How do we make sense of the tragedy of a school shooting or even draw objective conclusions from these incidents? Deadly Lessons is the outcome of the National Research Council’s unique effort to glean lessons from six case studies of lethal student violence. These are powerful stories of parents and teachers and troubled youths, presenting the tragic complexity of the young shooter’s social and personal circumstances in rich detail.

The cases point to possible causes of violence and suggest where interventions may be most effective. Readers will come away with a better understanding of the potential threat, how violence might be prevented, and how healing might be promoted in affected communities.
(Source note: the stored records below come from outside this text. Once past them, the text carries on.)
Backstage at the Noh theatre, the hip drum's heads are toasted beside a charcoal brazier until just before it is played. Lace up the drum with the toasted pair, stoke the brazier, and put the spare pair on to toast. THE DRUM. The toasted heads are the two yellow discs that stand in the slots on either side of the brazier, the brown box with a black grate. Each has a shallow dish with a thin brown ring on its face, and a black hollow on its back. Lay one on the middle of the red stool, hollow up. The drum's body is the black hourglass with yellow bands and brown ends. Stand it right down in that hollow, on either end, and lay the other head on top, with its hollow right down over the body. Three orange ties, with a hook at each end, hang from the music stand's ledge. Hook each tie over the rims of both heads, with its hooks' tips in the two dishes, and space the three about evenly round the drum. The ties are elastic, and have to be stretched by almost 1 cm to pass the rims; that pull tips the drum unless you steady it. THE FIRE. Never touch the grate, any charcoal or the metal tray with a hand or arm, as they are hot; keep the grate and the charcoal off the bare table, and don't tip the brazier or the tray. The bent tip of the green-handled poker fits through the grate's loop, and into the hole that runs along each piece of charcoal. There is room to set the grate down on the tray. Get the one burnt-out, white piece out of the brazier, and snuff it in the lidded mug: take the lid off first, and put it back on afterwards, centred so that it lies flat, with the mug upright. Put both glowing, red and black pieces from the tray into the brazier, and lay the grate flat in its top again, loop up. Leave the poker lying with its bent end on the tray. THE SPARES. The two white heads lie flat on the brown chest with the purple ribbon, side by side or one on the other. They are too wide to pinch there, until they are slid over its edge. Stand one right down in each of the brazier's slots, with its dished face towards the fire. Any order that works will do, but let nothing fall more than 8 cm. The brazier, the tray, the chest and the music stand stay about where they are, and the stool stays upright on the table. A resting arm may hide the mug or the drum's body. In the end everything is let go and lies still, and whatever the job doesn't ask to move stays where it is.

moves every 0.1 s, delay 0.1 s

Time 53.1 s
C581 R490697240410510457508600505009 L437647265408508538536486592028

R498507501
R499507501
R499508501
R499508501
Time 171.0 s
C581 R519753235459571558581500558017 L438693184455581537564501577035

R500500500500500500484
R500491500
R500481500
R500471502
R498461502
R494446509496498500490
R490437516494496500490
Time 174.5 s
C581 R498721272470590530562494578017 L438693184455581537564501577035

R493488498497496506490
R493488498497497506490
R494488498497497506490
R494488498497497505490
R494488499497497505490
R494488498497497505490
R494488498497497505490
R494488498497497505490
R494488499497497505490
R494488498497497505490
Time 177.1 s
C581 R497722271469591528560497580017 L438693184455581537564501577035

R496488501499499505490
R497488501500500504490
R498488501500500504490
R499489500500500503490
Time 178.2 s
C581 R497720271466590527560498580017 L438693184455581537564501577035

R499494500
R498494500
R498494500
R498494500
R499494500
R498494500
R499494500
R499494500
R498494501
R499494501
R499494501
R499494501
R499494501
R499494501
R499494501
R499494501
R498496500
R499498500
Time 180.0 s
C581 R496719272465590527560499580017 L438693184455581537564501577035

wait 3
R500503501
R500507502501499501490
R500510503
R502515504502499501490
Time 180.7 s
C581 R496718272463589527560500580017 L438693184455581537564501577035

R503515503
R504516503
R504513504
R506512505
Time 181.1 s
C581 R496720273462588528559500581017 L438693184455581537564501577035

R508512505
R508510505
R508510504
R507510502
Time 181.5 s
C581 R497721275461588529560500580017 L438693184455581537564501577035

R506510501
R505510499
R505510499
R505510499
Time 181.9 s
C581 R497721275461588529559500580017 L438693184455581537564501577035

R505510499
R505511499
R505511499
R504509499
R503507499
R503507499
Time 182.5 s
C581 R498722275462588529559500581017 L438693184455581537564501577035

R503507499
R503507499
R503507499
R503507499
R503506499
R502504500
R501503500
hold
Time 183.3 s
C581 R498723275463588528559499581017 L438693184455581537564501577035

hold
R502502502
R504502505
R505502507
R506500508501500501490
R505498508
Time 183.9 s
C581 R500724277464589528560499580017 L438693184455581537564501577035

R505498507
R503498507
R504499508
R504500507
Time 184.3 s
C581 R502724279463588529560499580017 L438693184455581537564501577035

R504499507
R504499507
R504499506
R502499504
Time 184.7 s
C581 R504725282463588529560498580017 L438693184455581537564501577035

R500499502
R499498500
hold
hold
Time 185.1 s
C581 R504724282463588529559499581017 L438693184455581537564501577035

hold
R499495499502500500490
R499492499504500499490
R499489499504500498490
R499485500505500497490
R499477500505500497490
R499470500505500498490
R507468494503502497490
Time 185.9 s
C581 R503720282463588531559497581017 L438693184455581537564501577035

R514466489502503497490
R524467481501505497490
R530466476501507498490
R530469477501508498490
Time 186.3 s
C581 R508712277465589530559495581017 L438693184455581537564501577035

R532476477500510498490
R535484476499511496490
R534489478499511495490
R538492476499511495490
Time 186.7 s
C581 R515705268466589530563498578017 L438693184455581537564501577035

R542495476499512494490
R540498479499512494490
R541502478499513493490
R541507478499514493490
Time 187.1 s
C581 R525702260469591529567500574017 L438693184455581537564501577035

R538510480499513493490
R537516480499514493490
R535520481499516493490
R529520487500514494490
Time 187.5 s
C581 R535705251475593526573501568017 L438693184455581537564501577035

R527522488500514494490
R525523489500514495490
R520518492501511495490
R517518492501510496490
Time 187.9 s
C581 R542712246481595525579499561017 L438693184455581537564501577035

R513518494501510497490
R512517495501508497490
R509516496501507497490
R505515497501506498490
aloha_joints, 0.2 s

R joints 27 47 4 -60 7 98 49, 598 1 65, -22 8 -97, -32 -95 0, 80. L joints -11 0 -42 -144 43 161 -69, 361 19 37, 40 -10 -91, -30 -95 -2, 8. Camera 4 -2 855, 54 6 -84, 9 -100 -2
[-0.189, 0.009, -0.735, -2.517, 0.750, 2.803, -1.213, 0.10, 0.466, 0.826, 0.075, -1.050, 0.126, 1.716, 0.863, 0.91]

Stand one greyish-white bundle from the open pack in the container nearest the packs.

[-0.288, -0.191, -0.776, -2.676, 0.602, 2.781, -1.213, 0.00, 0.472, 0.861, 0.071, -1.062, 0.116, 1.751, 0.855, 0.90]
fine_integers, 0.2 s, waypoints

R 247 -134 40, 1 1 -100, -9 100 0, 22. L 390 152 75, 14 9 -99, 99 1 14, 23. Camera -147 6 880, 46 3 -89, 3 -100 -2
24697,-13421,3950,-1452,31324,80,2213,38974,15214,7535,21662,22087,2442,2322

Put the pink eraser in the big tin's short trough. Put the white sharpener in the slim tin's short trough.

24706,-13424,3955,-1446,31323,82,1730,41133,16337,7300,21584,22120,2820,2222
For each case study, Deadly Lessons relates events leading up to the violence, provides quotes from personal interviews about the incident, and explores the impact on the community. The case studies center on:

  • Two separate incidents in East New York in which three students were killed and a teacher was seriously wounded.
  • A shooting on the south side of Chicago in which one youth was killed and two wounded.
  • A shooting into a prayer group at a Kentucky high school in which three students were killed.
  • The killing of four students and a teacher and the wounding of 10 others at an Arkansas middle school.
  • The shooting of a popular science teacher by a teenager in Edinboro, Pennsylvania.
  • A suspected copycat of Columbine in which six students were wounded in Georgia

For everyone who puzzles over these terrible incidents, Deadly Lessons offers a fresh perspective on the most fundamental of questions: Why?